Software major Infosys today said all the 18,000 students selected from various engineering colleges across the country will join the company in July this year.
“We have made offers to 18,000 students of the 2009-10 batch from different campuses. They will be joining us in July this year,” the company’s Chief Executive Officer S Gopalakrishnan said on the sidelines of a function at the Rajagiri School of Engineering and Technology here.
“We have honoured all the offers we made last year. Once Infosys makes the commitment, we will honour it,” he said.
“Right now, we have slowed down on recruitments. We are still recruiting, but only in case of absolute necessity,” he said when asked about the recession and the layoffs in IT companies.
However, the present 16-week training will be extended by another six to eight weeks, he said.
Gopalakrishnan said the situation would become worse if the recession lasted for a longer period. Companies are asked to perform better, he said, adding this was not the classical layoff. “But if the situation lasts longer, then all options have to be looked into. It is hoped the situation improves by mid-2010 and, in the worst case, by 2014,” he said.
Last year, the industry grew 33 per cent. This year, Nasscom has predicted the IT growth to be 10-15 per cent, he said. Gopalakrishnan added Infosys would expand its presence in India, West Asia, Latin America, South America, Europe and it was already focussing on Japan.
Reacting to the US move to eliminate tax benefits to firms shipping jobs outside, he said the software industry needed to wait and watch before overreacting on the statements made by US President Barrack Obama on outsourcing. Multinationals will come to India, which currently has 2 million IT professionals against 130,000 fifteen years ago.
“We need to wait for details before we overreact. During the elections in the past, similar statements were made in legislature, but the industry continued to grow.

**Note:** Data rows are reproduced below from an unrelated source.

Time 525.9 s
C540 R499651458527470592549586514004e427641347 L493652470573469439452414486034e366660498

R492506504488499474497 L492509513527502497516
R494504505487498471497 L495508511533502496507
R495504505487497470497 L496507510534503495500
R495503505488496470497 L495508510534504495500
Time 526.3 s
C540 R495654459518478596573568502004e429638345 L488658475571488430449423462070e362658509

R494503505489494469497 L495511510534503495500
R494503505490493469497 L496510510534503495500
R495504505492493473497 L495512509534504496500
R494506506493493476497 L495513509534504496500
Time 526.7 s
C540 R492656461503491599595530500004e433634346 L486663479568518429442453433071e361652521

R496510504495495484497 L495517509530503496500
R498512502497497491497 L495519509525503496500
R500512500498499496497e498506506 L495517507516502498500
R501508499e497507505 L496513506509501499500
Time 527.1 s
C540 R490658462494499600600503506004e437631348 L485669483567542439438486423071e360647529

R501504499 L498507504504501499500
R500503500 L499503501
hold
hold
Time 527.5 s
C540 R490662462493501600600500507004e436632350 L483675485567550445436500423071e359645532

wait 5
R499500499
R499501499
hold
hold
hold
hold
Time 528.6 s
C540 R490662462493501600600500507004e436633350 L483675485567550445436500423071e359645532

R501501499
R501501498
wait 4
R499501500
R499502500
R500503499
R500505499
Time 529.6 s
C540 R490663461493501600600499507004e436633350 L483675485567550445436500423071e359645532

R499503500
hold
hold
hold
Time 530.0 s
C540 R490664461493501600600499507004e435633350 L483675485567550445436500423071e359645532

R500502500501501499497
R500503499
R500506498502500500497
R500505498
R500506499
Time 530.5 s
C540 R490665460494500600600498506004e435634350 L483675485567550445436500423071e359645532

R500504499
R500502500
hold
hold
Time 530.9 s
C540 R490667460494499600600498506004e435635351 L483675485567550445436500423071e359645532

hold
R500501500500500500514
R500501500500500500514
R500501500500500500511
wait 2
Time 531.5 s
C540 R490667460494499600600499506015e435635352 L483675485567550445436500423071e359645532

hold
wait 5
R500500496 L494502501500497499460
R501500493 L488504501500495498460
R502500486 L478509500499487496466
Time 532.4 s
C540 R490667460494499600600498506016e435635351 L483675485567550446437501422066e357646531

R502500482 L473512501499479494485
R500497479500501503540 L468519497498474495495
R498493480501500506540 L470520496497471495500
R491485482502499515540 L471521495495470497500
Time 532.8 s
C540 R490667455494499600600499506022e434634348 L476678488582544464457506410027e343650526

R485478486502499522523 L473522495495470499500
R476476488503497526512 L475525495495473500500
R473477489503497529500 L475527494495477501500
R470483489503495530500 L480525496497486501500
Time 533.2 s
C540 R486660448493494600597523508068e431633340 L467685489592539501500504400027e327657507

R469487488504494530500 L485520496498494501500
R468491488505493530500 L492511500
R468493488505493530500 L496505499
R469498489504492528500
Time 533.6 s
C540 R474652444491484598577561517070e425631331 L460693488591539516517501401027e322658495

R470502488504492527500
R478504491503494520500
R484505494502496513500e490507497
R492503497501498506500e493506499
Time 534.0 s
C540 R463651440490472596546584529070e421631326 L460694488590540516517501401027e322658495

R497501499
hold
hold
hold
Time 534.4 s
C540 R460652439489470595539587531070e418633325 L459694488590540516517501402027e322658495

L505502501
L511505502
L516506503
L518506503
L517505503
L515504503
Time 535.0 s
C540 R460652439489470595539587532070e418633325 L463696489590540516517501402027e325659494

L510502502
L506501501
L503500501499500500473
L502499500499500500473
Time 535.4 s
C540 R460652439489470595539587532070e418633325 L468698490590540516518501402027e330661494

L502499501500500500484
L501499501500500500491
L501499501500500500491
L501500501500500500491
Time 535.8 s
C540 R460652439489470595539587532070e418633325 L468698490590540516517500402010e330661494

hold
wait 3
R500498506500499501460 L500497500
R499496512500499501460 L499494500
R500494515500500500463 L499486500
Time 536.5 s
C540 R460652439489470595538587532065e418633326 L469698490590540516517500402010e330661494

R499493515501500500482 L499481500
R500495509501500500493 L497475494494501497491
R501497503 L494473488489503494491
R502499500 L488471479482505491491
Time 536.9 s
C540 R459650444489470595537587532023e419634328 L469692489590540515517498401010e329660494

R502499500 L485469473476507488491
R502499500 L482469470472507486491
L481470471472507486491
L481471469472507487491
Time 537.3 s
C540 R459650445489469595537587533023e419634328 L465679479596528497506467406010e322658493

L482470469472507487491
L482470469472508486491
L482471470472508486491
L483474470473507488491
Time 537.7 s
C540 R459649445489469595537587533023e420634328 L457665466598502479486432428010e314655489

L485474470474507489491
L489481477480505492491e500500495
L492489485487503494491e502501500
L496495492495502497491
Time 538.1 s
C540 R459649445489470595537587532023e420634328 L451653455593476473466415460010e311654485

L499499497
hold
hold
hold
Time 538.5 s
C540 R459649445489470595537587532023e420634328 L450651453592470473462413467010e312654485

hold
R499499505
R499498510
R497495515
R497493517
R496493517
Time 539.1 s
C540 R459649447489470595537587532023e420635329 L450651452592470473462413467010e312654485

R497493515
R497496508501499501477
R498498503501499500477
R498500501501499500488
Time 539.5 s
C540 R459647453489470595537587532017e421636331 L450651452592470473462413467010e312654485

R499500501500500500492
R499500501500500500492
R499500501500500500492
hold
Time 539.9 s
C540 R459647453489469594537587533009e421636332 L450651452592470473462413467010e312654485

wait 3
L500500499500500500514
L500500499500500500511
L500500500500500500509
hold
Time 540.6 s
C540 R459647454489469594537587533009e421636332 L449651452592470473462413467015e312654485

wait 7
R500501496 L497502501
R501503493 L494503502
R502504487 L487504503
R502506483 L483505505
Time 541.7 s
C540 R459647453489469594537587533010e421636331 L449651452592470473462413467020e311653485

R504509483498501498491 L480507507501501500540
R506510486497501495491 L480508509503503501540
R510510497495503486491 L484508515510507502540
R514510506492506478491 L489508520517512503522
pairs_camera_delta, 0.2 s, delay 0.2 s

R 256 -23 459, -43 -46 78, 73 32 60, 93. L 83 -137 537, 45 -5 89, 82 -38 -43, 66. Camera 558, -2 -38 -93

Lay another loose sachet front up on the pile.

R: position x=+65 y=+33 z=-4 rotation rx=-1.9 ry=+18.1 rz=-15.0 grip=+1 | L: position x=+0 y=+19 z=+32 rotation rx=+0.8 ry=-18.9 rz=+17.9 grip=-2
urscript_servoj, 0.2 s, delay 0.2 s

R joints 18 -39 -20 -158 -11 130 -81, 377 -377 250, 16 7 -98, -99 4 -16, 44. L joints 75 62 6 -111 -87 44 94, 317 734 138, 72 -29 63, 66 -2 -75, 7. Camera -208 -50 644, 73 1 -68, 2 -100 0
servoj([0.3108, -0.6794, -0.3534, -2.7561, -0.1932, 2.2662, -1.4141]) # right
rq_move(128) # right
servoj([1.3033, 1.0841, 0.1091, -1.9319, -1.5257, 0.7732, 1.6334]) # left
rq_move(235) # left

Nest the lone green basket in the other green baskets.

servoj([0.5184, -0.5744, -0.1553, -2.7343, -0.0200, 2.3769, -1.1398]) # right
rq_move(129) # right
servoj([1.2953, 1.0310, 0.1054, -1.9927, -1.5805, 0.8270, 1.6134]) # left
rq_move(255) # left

In 2001, when the dotcom bubble burst, many state legislatures in the US passed laws saying governments could not outsource. But outsourcing continued”, he added.
The software industry is growing not because of cost advantage, but due to the available talent. There is growing talent of software engineers and professionals. BT and Nano technology are also related to information technology, he said.
He pointed out that Going Green was a huge opportunity and that Infosys was making efforts to reduce power and water bills, reducing transportation costs through video conferencing and reducing the carbon footprint.